This is Growth

#32: Scaling Customer Education To Drive Engagement and Retention

Written by Daphne Lopes | Apr 26, 2024 12:29:09 PM

Educating customers is a non-negotiable in SaaS. 

To put it simply: Customers that don't know how to use your product can't get value and won't keep paying you. 

But the journey of scaling customer education is brutal.

✅ Webinars nobody shows up to

✅ Emails that never get opened

✅ Knowledge-base articles that go unread while support tickets pile up 

✅ Silent and empty communities 

The frustrating thing is that the tools above are recognised as industry best practices. They seem to work for every successful SaaS business, so...

Why are these tried and tested methods not working for you? 

In today's issue, I'm going to share with you three lessons I've learned through my own journey of building and scaling customer education programs. 

I hope these insights help you make sense of the generic advice that's out there and get you thinking about what is getting in the way of your team's success!

#1 Digital is not a strategy, it's a reaction.

The number one issue I see with Scaling Customer Education is that most businesses don't have a digital strategy. They are trying to plug capacity holes with half-baked ideas and are allocating zero resources behind them. 

They don't have a vision for the future of their customer journey.

They don't have a roadmap to get to that vision.

They don't have the right resources to deliver scale programmes. 

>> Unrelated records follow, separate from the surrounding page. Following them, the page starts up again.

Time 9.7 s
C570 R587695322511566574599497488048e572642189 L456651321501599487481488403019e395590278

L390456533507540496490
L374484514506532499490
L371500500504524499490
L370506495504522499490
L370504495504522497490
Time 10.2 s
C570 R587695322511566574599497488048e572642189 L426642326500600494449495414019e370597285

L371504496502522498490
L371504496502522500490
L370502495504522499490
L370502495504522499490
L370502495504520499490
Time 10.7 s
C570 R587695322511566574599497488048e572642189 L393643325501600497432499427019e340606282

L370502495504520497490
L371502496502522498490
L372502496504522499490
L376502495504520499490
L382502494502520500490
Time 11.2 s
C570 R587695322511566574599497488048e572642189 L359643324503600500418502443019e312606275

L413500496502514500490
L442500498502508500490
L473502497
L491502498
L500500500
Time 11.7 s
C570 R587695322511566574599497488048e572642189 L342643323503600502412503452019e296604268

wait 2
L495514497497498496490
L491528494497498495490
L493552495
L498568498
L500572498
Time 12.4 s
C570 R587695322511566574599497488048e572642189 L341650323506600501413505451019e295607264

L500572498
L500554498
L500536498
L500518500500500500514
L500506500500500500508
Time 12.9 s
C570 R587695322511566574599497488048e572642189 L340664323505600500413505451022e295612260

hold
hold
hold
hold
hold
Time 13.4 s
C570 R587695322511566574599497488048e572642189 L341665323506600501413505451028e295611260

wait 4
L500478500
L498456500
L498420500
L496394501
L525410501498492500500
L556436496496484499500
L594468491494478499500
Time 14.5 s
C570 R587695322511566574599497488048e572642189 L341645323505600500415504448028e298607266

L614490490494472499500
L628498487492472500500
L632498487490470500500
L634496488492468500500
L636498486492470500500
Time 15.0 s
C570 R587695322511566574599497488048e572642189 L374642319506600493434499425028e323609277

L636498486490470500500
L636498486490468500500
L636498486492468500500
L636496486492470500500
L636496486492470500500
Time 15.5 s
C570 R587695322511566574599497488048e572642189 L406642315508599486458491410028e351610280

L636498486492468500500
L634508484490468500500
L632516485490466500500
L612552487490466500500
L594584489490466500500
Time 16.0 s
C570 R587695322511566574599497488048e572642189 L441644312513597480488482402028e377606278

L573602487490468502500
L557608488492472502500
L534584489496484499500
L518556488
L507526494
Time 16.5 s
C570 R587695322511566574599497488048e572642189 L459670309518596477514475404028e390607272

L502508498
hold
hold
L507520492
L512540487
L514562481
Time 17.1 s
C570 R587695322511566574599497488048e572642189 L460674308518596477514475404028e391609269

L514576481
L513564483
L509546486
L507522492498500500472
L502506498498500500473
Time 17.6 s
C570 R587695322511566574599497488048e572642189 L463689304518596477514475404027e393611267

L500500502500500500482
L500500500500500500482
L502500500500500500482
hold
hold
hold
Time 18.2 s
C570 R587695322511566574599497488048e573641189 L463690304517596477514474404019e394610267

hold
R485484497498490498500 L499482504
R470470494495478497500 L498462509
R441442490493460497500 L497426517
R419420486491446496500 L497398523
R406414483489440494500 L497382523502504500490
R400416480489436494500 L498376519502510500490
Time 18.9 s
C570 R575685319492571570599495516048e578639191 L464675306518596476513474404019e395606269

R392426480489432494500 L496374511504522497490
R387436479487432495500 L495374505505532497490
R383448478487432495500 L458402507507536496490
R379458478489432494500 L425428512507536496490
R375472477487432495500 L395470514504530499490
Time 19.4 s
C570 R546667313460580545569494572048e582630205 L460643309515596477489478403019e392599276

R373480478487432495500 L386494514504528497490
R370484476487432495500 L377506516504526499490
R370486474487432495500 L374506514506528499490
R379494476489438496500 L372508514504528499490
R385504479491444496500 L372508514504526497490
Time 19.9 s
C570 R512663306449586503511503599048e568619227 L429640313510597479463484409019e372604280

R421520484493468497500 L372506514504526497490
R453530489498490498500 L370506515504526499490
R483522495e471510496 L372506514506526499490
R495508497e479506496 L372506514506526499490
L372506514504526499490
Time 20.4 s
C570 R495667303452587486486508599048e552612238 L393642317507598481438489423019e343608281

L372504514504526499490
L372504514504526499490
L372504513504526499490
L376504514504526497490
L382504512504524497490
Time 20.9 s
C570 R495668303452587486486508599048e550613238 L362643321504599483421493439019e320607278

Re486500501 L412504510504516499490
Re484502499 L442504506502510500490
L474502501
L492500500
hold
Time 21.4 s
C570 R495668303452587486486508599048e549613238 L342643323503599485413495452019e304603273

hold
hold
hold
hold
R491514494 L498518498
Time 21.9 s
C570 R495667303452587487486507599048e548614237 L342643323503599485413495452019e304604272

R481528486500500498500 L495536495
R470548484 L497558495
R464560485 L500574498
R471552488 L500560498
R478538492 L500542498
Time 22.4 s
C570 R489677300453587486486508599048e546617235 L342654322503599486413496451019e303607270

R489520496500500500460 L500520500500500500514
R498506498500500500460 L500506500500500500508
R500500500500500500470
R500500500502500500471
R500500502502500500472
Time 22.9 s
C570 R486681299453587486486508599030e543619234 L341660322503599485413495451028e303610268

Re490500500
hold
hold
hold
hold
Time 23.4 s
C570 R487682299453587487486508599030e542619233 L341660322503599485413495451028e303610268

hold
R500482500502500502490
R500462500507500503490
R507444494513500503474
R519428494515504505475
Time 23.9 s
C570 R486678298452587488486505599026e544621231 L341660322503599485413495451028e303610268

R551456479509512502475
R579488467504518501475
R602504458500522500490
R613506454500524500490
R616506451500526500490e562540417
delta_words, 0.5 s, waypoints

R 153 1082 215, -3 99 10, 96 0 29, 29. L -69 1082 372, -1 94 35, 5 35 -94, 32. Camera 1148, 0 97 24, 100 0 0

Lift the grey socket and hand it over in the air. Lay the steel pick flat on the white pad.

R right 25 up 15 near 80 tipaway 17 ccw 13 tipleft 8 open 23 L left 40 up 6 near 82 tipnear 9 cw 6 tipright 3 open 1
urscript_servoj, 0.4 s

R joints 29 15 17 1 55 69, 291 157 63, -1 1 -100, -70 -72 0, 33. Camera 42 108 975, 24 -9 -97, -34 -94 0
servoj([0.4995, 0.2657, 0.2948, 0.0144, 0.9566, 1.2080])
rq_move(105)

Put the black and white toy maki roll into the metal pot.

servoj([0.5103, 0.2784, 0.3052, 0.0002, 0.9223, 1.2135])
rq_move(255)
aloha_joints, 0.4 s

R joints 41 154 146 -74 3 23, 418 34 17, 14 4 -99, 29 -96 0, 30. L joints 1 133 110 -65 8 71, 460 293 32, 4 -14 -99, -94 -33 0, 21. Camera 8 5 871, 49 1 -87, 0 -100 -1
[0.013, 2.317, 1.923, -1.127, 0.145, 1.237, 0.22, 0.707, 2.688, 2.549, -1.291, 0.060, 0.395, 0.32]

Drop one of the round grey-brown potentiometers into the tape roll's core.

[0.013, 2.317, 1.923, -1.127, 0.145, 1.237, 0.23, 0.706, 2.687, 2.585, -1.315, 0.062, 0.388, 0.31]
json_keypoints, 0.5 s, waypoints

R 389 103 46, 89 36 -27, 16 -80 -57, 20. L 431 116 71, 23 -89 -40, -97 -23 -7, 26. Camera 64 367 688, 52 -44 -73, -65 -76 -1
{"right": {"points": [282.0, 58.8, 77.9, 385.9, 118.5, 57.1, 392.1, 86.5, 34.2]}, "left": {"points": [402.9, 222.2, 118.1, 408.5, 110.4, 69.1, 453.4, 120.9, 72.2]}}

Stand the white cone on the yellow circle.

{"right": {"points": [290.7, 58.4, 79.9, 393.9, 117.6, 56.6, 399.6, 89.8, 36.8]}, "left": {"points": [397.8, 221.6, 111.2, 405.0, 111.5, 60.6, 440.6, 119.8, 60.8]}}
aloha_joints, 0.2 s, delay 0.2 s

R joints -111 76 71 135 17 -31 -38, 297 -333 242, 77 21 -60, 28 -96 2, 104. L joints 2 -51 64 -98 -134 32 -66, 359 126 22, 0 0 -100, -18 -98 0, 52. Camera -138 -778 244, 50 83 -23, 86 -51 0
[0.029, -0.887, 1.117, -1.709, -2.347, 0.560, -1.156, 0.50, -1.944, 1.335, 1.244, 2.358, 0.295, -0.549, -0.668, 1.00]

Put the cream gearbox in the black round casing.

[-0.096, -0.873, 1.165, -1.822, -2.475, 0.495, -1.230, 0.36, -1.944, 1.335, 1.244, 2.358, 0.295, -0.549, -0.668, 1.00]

So is it really a surprise that they are failing?

Solution: You need to create a vision for the customer experience. Once you have the vision, you can create a CS roadmap and prioritise what initiatives get piloted and rolled out each quarter based on your resource capacity. 

It's better to move slowly in the right direction than to move fast and accomplish nothing.  

Resource to help you: Journey Maps Newsletter

 

#2 Losing humanity in favour of efficiency.

Early in a company's lifecycle, education is white-glove and engagement is 1:1. Then suddenly,  you're asking them to find their own answers or engage with soulless marketing emails. 

Customers feel like they are losing their one and only resource, their trusted advisor. 

Nobody is going to respond well to this.

You need a middle ground. A slow and steady journey that feels like you are adding to the experience, not removing from it.

Solution: Don't lose the human. Make sure that even when your communication is automated, it feels like it's sent by their CSM (ie. no fancy marketing templates, use real people's email inboxes etc). Then start scaling by using the touchpoints where customers favour speed over connection. That's usually the 'how-to' questions and product updates, not the complex processes. 

Scale doesn't mean faceless.

Resource to help you: 8 Guiding Principles For Creating Content That Drives Customer Outcomes

 

#3 Wrong measures of success

Leadership is impatient with success. They want to be hitting the industry benchmarks from day one. The problem is that industry benchmarks work best for mature programs. 

If you are starting your community and only 3 customers sign up for your User Group session, that doesn't mean your community is a failure. The goal at the start isn't volume, is value. 

You are there to learn:

  • What's valuable for them?
  • What attracted them to the session?
  • What pain points they are struggling with?
  • Did they take the desirable action after the interaction?

And to co-create these scale solutions with your customers. 

Solution: Find suitable pilot metrics for your scale programs. My favourites are the ones that look at interest (ie. open rates), engagement (ie. sign-ups), feedback (ie. what people think of the session) and action (ie. product usage). 

Success is the product of iteration, not first-time hits.

Resource to help you: How to start with digital CS

 

TL'DR:

Well, there you have it. My 3 pieces of advice for avoiding the mistakes people make when scaling customer education.

  1. Create a Customer Experience Strategy and work towards it using a CS Roadmap; 
  2. Retain the humanity in your communication by making it feel like it's coming from real humans in your team, not from marketing;
  3. Start scaling by documenting 'how-to' questions and product updates;
  4. Measure pilot initiatives using appropriate metrics, not industry benchmarks.

And remember, it's not a sprint, it's a marathon!